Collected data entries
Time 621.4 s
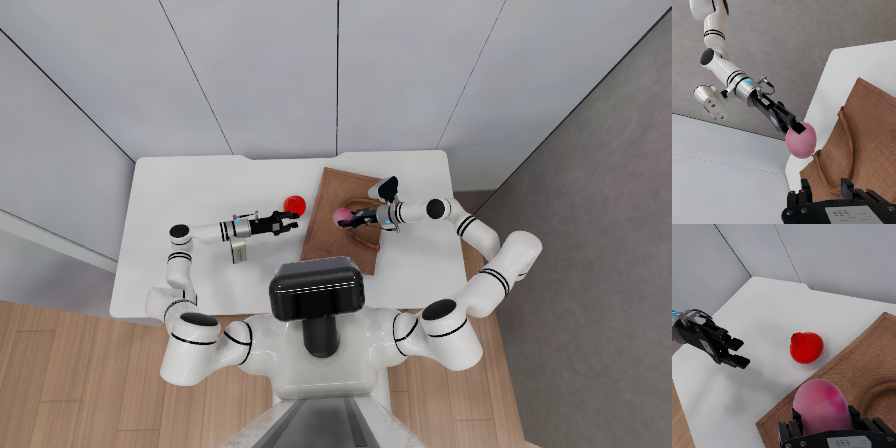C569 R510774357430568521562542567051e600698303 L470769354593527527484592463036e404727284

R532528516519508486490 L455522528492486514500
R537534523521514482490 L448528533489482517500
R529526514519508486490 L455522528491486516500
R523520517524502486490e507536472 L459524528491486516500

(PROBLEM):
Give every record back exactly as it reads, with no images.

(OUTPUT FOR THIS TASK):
Time 621.4 s
C569 R510774357430568521562542567051e600698303 L470769354593527527484592463036e404727284

R532528516519508486490 L455522528492486514500
R537534523521514482490 L448528533489482517500
R529526514519508486490 L455522528491486516500
R523520517524502486490e507536472 L459524528491486516500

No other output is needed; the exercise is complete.